So I'm reading Knuth's 'Discrete Mathematics' at the moment and there's a paragraph detailing how many solutions are there for $x^{2} \equiv 1 \pmod{p}$.
So other cases (when $p$ is an odd prime or when p is equal to $2$ or $4$) are clear to me, but I'm having trouble wrapping my head around the case when $p=2^{k}$ with $3 \leq k$.
Here's what's troubling me
If $2^{k}|(x - 1)(x + 1)$ then either $(x - 1)$ or $(x + 1)$ is divisible by $2$ but not by $4$, so the other one must be divisible by $2^{k-1}$.

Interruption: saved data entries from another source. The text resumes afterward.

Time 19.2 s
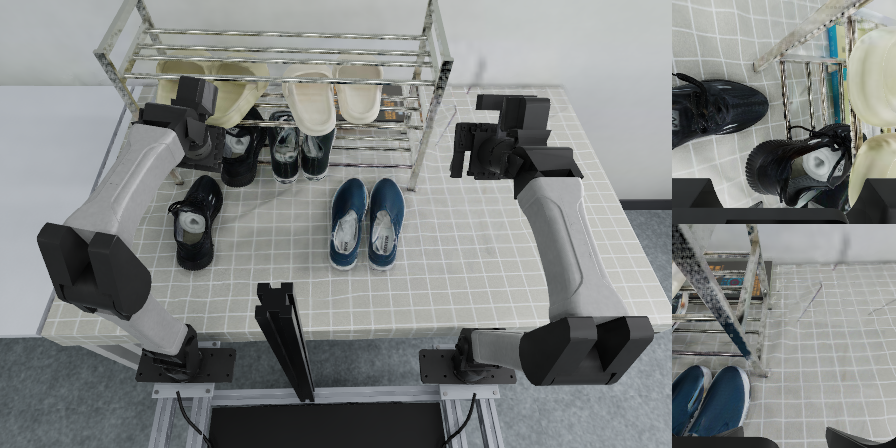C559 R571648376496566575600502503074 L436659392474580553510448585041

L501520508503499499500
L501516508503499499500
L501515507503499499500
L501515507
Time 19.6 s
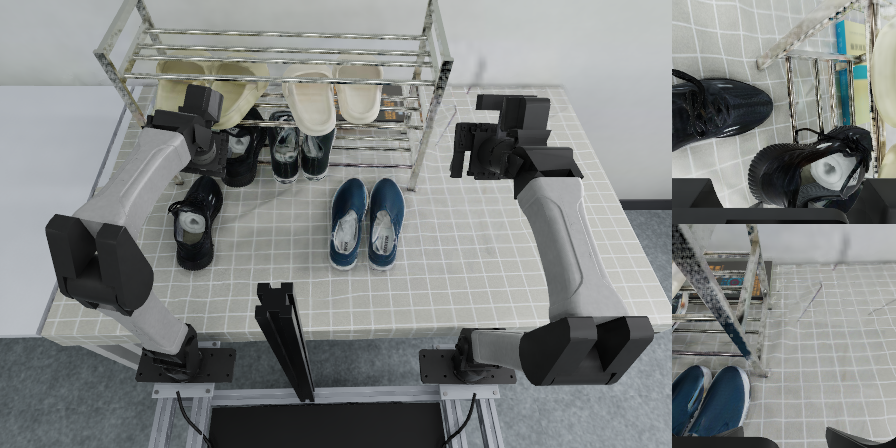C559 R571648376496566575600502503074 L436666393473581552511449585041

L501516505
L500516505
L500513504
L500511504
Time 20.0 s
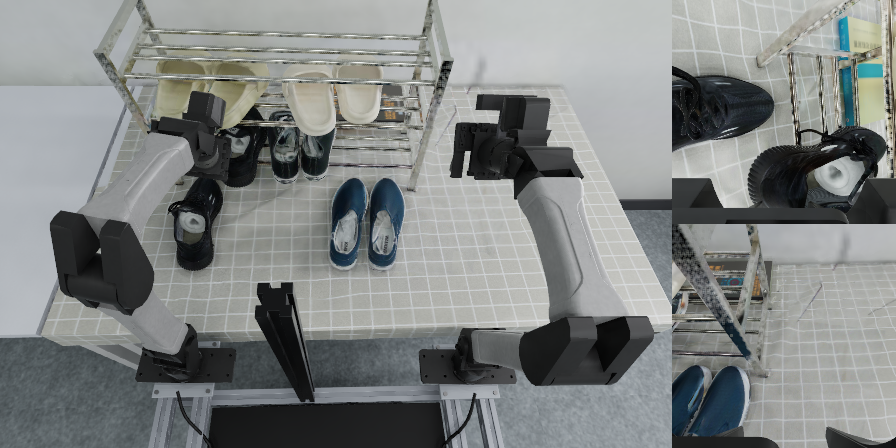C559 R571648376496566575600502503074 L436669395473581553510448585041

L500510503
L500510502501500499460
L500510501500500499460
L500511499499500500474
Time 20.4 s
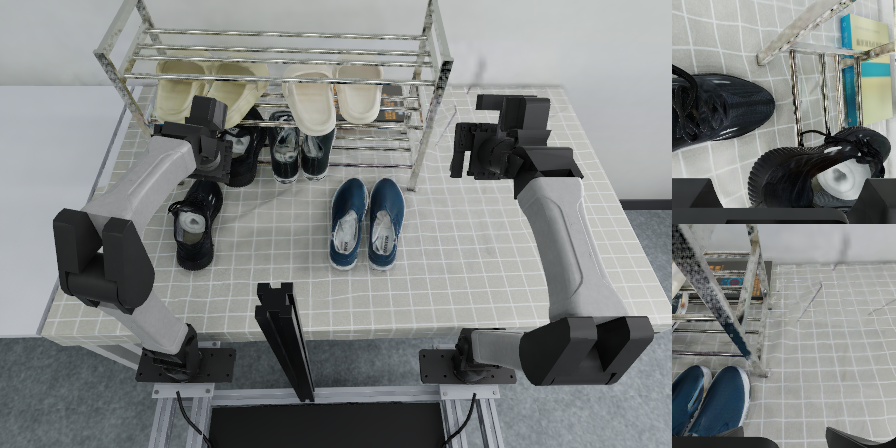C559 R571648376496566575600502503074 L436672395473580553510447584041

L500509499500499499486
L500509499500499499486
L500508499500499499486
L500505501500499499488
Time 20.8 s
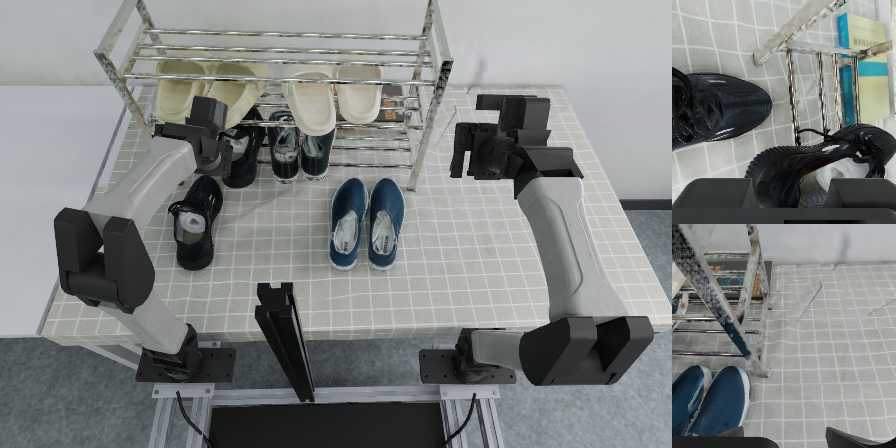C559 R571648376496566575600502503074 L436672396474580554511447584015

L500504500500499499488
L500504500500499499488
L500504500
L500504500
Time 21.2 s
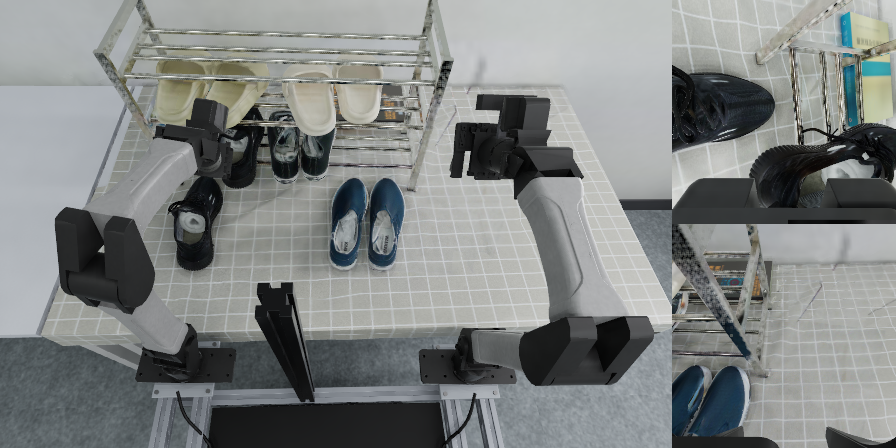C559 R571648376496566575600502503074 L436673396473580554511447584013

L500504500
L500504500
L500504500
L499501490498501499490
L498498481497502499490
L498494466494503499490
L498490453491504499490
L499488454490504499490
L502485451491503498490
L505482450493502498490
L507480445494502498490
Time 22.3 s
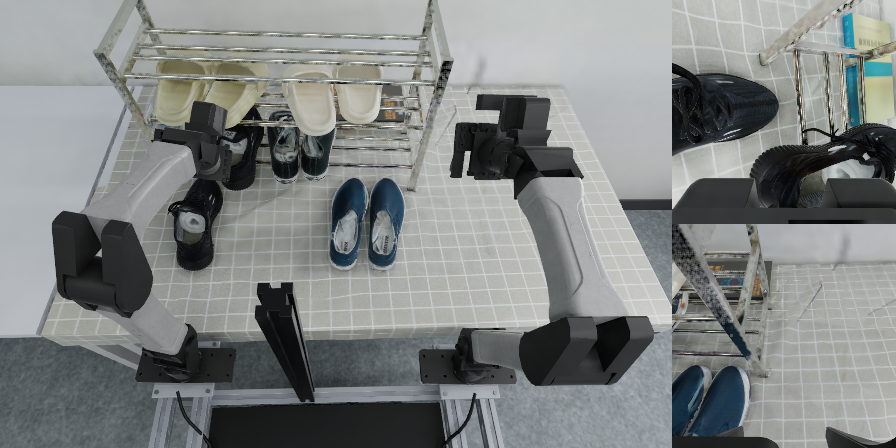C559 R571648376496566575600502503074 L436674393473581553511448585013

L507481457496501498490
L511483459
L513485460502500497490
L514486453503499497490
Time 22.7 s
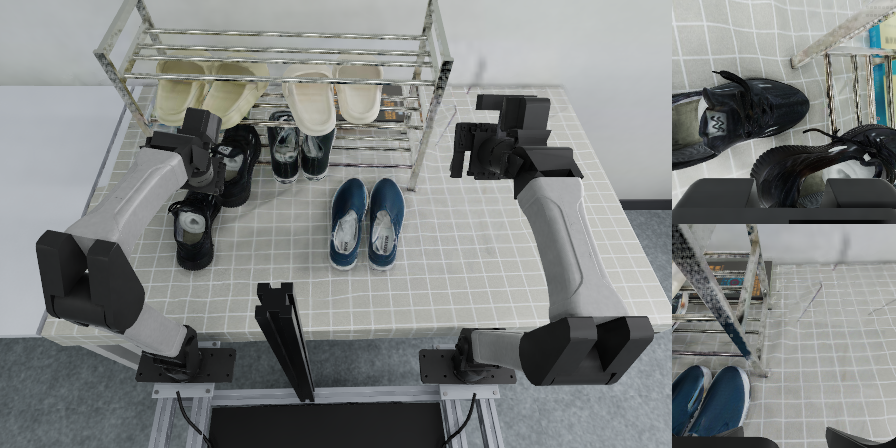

How come? I don't see that at all...
In general, there are cases in which neither $x+1$ nor $x-1$ is divisible by $2$ (take $x$ to be an even number).
It is given that $2^k | (x+1)(x-1) $.
Suppose neither $x+1$ nor $x-1$ is divided by $2$, then $2$ does not divide $(x+1)(x-1)$. So, there is no point of considering $2^k | (x+1)(x-1)$.
So, without loss of generality, suppose $2$ divides $x+1$
suppose both $(x+1)$ and $(x-1)$ are divisible by $4$ then, we should have $2^{2m} |(x+1)(x-1) $ which need not be the case always... (it is not specified that power of $2$ is even)
So, we can suppose $x+1$ is divisible by $2$ but not by $4$.
So, we should have $2^{k-1} | (x+1)$